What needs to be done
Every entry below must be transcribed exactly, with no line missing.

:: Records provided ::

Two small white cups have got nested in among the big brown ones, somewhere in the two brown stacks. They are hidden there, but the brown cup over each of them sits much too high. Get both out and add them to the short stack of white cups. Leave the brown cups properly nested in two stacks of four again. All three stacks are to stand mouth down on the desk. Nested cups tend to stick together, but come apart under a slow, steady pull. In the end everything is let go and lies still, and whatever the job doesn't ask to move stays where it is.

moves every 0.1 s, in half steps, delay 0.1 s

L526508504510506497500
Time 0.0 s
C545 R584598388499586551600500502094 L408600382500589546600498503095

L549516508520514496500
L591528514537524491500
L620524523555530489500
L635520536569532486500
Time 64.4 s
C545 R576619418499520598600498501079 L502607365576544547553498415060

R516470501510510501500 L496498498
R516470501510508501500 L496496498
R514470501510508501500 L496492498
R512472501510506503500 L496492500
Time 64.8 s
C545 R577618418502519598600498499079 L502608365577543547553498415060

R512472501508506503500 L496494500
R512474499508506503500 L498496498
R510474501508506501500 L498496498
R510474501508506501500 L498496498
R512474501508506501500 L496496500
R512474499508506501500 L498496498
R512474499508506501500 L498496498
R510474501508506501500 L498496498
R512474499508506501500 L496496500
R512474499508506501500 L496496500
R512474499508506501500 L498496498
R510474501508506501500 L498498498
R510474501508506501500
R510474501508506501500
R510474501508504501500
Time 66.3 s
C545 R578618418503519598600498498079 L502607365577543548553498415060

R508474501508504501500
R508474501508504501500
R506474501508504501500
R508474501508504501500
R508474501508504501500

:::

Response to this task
Two small white cups have got nested in among the big brown ones, somewhere in the two brown stacks. They are hidden there, but the brown cup over each of them sits much too high. Get both out and add them to the short stack of white cups. Leave the brown cups properly nested in two stacks of four again. All three stacks are to stand mouth down on the desk. Nested cups tend to stick together, but come apart under a slow, steady pull. In the end everything is let go and lies still, and whatever the job doesn't ask to move stays where it is.

moves every 0.1 s, in half steps, delay 0.1 s

L526508504510506497500
Time 0.0 s
C545 R584598388499586551600500502094 L408600382500589546600498503095

L549516508520514496500
L591528514537524491500
L620524523555530489500
L635520536569532486500
Time 64.4 s
C545 R576619418499520598600498501079 L502607365576544547553498415060

R516470501510510501500 L496498498
R516470501510508501500 L496496498
R514470501510508501500 L496492498
R512472501510506503500 L496492500
Time 64.8 s
C545 R577618418502519598600498499079 L502608365577543547553498415060

R512472501508506503500 L496494500
R512474499508506503500 L498496498
R510474501508506501500 L498496498
R510474501508506501500 L498496498
R512474501508506501500 L496496500
R512474499508506501500 L498496498
R512474499508506501500 L498496498
R510474501508506501500 L498496498
R512474499508506501500 L496496500
R512474499508506501500 L496496500
R512474499508506501500 L498496498
R510474501508506501500 L498498498
R510474501508506501500
R510474501508506501500
R510474501508504501500
Time 66.3 s
C545 R578618418503519598600498498079 L502607365577543548553498415060

R508474501508504501500
R508474501508504501500
R506474501508504501500
R508474501508504501500
R508474501508504501500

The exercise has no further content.